Staff at a tourist attraction are buzzing with excitement in anticipation of tens of thousands of bees making it their home.

Airedale Beekeepers Assoc-iation is waiting for the weather to improve before it moves ten hives – each of which can contain up to 60,000 bees – to a specially-created educational apiary at East Riddlesden Hall.

The new feature will allow the public to visit the hives and see first-hand how honey is produced.

Currently based in East Morton, the keepers have been looking for some time for somewhere they can make their work more open to the public.

They met with visitors to the hall on Saturday to let them know their plans and dispel any myths about bees. And despite the cold weather, people swarmed to the event.

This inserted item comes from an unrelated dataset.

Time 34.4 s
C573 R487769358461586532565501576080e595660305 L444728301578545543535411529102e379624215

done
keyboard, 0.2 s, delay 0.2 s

Shelley Hollingdrake, of the National Trust, said: “People got to hear what beekeeping is all about and were shown the equipment they might use.

“The keepers were also there to dispel any myths about bees they might have – people have nothing to be frightened of. We have been busy making sure it will be safe for visitors – it will be a fantastic visitor experience.

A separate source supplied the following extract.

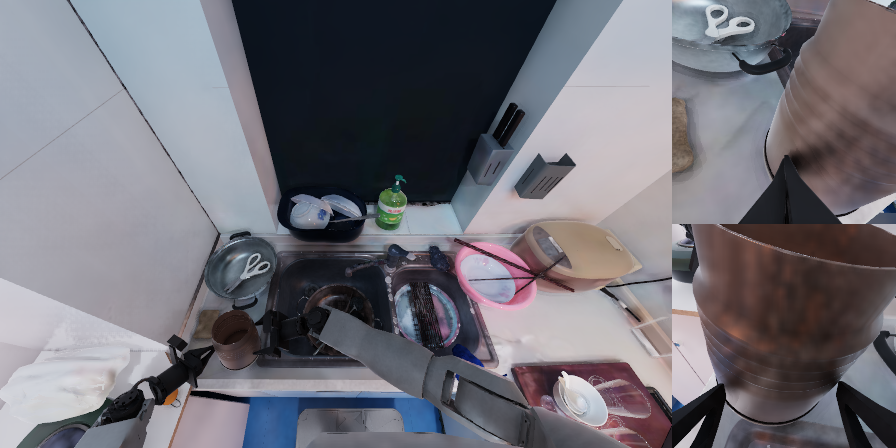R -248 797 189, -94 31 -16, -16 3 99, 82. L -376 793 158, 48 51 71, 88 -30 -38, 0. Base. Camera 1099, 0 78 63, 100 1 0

“The beekeepers were looking for a more secure site, and being here they will have access to the hall’s facilities. The trust thought of how the hall would have been used in the past, and they would have had hives on site to make honey for the workers.”

She added: “Bees are declining worldwide, so we will do anything we can to make sure they don’t become extinct.”

There will also be beekeepers courses on offer to any budding apiarists.